Customers may want to suspend subscriptions to certain content or services when going on vacation or for other personal reasons. Newspapers deliveries are the most common example, but the concept is spreading to an array of services and products, including retail subscription boxes. Your commerce system should permit a customer to suspend his subscription to your service for a certain period of time.

Cancelling

 Your system must allow customers to simply and easily cancel subscriptions to services that are no longer needed. For example, a customer may cancel her trial subscription at the end of the free promotional period, without converting into a paying customer. And since a customer can have more than one subscription, your system must allow a customer to cancel one subscription while keeping others active.

 

ADDITIONAL CUSTOMER ACCOUNT DETAILS

The golden rule of customer account management is that when creating a new customer account, your system should only collect information you absolutely need.

This pays dividends in a variety of ways: it keeps processes short, minimizes redundancy, and mitigates customer abandonment. Information typically required will be: name, password, key contact and billing information, and payment information. That’s it.

You probably don’t remember setting up your Amazon or Apple ID, but they don’t ask for anything more than that. Prompting people for needless information about their professions or job titles can really harm your onboarding numbers.

If you’re offering a free trial period, you’ll need to decide whether your system will collect credit card information prior to starting the free trial. Prior collection of credit card information will likely lower your free trial customer acquisition rate, but increase your conversion rate from free to paying customers downstream.

Another important rule of thumb – you can always A/B test. Testing both approaches is a good way to measure which approach works best for your business, and so your system should accommodate such experimentation.

In addition to the information entered during account creation, your system should also likely allow for the editing of the following customer account details:

Locale: Information about the customer’s time zone and date format preferences.

Currency: The currency that is used to charge the customer.

Tax Exemption: The customer’s tax exemption status (typically not editable directly by a customer).

Payment Terms: You may want flexibility to offer both net 15 or net 30 terms (typically not editable directly by a customer).

Payment Methods: Your system should ideally support entry of multiple payment methods, in addition to selection of one default payment method.

Additional Contacts: For example, you may want to store different “bill to” and “sold to” contacts for a particular customer.

CANCELLING ACCOUNTS

Finally, your system will need to support cancellation of customer accounts. As we’ve learned from the recent Comcast customer service call debacle, this should not be an onerous process.

Customers should be able to cancel accounts in a self-service manner, but it’s also important to keep in mind that your support representatives should also be able to cancel accounts either at a customer’s request or for other business reasons such as non-payment or fraudulent use.
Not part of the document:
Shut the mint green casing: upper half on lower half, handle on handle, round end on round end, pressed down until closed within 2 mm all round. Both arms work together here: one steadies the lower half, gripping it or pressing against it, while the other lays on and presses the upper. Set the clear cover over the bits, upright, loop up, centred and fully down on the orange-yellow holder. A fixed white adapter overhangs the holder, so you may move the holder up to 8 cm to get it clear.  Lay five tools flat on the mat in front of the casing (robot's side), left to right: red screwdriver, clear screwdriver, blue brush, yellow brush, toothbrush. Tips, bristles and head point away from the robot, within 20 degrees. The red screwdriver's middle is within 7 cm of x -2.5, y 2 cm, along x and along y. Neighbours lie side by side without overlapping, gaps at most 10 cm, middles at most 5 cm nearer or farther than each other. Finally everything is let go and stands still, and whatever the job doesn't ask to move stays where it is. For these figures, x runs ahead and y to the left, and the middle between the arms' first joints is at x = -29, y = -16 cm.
Delving deeper, here are additional things your system must support during account cancellation, largely to minimize revenue risk. These issues may sound obvious, but they’re responsible for millions of dollars in leaked earnings every year:

  • Before canceling an account, your system should cancel all of the customer’s subscriptions and verify that all due invoices have been paid or adjusted.
  • The system should prohibit further subscriptions from being added to a canceled account.
  • The system must ensure that any remaining usage prior to account cancellation gets billed to the customer in the next billing cycle.
  • Optionally, you may consider having your system cancel all of a customer’s subscriptions but keep the customer account active, so the customer can reengage without friction at a later date, with her existing account information still intact. Having to re-enter information for a previously subscribed service is a less than optimal way to re-engage a customer! The Financial Times, for example, keeps all their current and former subscribers’ information in Salesforce.